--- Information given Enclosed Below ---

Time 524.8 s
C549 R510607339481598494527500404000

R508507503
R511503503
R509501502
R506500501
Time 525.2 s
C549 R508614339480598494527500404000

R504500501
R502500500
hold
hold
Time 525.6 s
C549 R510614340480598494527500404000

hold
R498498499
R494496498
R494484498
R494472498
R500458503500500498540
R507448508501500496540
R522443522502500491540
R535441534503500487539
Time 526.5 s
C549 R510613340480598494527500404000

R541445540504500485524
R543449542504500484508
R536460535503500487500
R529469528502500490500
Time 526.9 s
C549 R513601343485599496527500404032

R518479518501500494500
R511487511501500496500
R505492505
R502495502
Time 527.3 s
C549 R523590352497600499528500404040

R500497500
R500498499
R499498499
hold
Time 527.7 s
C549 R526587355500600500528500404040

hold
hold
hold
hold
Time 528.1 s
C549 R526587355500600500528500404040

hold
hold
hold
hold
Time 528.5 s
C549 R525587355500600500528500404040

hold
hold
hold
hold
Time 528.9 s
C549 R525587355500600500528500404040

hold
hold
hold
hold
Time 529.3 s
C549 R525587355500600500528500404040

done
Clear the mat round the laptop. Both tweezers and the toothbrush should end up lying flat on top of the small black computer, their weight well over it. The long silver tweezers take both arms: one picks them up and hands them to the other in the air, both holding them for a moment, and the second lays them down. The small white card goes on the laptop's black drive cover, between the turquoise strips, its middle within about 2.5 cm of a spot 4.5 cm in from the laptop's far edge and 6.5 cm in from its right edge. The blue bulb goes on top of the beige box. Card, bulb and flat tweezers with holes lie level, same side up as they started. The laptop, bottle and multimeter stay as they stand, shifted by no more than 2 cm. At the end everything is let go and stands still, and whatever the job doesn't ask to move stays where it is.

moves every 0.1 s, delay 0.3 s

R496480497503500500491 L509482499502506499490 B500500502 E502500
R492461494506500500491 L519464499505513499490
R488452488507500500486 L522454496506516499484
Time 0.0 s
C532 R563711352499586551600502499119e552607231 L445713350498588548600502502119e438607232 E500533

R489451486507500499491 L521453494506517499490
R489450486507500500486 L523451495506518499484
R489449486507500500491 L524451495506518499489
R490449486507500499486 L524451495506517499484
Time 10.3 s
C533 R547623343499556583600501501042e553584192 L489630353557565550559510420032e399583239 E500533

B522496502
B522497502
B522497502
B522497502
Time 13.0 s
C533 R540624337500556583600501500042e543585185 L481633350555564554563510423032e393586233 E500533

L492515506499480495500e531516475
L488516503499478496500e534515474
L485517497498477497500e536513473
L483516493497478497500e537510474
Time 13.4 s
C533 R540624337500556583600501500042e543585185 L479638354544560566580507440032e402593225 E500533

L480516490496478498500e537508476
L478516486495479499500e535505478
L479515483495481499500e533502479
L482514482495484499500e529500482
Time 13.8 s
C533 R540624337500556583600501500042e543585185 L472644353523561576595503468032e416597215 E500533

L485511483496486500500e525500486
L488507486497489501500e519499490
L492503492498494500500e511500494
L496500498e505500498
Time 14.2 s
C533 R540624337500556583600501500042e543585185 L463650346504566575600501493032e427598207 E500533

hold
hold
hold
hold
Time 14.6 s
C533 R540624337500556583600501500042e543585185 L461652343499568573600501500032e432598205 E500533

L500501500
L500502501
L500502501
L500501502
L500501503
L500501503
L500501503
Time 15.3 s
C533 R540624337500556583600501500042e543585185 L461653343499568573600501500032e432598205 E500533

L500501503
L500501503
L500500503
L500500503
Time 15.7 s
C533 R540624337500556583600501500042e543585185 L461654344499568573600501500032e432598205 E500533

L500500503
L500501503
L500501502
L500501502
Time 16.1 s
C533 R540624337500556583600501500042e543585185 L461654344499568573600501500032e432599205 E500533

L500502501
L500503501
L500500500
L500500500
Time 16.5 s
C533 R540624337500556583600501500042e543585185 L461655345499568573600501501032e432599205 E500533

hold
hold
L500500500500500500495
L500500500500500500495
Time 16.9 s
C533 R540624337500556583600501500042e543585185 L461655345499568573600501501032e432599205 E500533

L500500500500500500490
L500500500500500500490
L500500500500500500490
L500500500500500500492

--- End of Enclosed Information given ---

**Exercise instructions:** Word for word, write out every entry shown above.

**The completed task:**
Time 524.8 s
C549 R510607339481598494527500404000

R508507503
R511503503
R509501502
R506500501
Time 525.2 s
C549 R508614339480598494527500404000

R504500501
R502500500
hold
hold
Time 525.6 s
C549 R510614340480598494527500404000

hold
R498498499
R494496498
R494484498
R494472498
R500458503500500498540
R507448508501500496540
R522443522502500491540
R535441534503500487539
Time 526.5 s
C549 R510613340480598494527500404000

R541445540504500485524
R543449542504500484508
R536460535503500487500
R529469528502500490500
Time 526.9 s
C549 R513601343485599496527500404032

R518479518501500494500
R511487511501500496500
R505492505
R502495502
Time 527.3 s
C549 R523590352497600499528500404040

R500497500
R500498499
R499498499
hold
Time 527.7 s
C549 R526587355500600500528500404040

hold
hold
hold
hold
Time 528.1 s
C549 R526587355500600500528500404040

hold
hold
hold
hold
Time 528.5 s
C549 R525587355500600500528500404040

hold
hold
hold
hold
Time 528.9 s
C549 R525587355500600500528500404040

hold
hold
hold
hold
Time 529.3 s
C549 R525587355500600500528500404040

done
Clear the mat round the laptop. Both tweezers and the toothbrush should end up lying flat on top of the small black computer, their weight well over it. The long silver tweezers take both arms: one picks them up and hands them to the other in the air, both holding them for a moment, and the second lays them down. The small white card goes on the laptop's black drive cover, between the turquoise strips, its middle within about 2.5 cm of a spot 4.5 cm in from the laptop's far edge and 6.5 cm in from its right edge. The blue bulb goes on top of the beige box. Card, bulb and flat tweezers with holes lie level, same side up as they started. The laptop, bottle and multimeter stay as they stand, shifted by no more than 2 cm. At the end everything is let go and stands still, and whatever the job doesn't ask to move stays where it is.

moves every 0.1 s, delay 0.3 s

R496480497503500500491 L509482499502506499490 B500500502 E502500
R492461494506500500491 L519464499505513499490
R488452488507500500486 L522454496506516499484
Time 0.0 s
C532 R563711352499586551600502499119e552607231 L445713350498588548600502502119e438607232 E500533

R489451486507500499491 L521453494506517499490
R489450486507500500486 L523451495506518499484
R489449486507500500491 L524451495506518499489
R490449486507500499486 L524451495506517499484
Time 10.3 s
C533 R547623343499556583600501501042e553584192 L489630353557565550559510420032e399583239 E500533

B522496502
B522497502
B522497502
B522497502
Time 13.0 s
C533 R540624337500556583600501500042e543585185 L481633350555564554563510423032e393586233 E500533

L492515506499480495500e531516475
L488516503499478496500e534515474
L485517497498477497500e536513473
L483516493497478497500e537510474
Time 13.4 s
C533 R540624337500556583600501500042e543585185 L479638354544560566580507440032e402593225 E500533

L480516490496478498500e537508476
L478516486495479499500e535505478
L479515483495481499500e533502479
L482514482495484499500e529500482
Time 13.8 s
C533 R540624337500556583600501500042e543585185 L472644353523561576595503468032e416597215 E500533

L485511483496486500500e525500486
L488507486497489501500e519499490
L492503492498494500500e511500494
L496500498e505500498
Time 14.2 s
C533 R540624337500556583600501500042e543585185 L463650346504566575600501493032e427598207 E500533

hold
hold
hold
hold
Time 14.6 s
C533 R540624337500556583600501500042e543585185 L461652343499568573600501500032e432598205 E500533

L500501500
L500502501
L500502501
L500501502
L500501503
L500501503
L500501503
Time 15.3 s
C533 R540624337500556583600501500042e543585185 L461653343499568573600501500032e432598205 E500533

L500501503
L500501503
L500500503
L500500503
Time 15.7 s
C533 R540624337500556583600501500042e543585185 L461654344499568573600501500032e432598205 E500533

L500500503
L500501503
L500501502
L500501502
Time 16.1 s
C533 R540624337500556583600501500042e543585185 L461654344499568573600501500032e432599205 E500533

L500502501
L500503501
L500500500
L500500500
Time 16.5 s
C533 R540624337500556583600501500042e543585185 L461655345499568573600501501032e432599205 E500533

hold
hold
L500500500500500500495
L500500500500500500495
Time 16.9 s
C533 R540624337500556583600501500042e543585185 L461655345499568573600501501032e432599205 E500533

L500500500500500500490
L500500500500500500490
L500500500500500500490
L500500500500500500492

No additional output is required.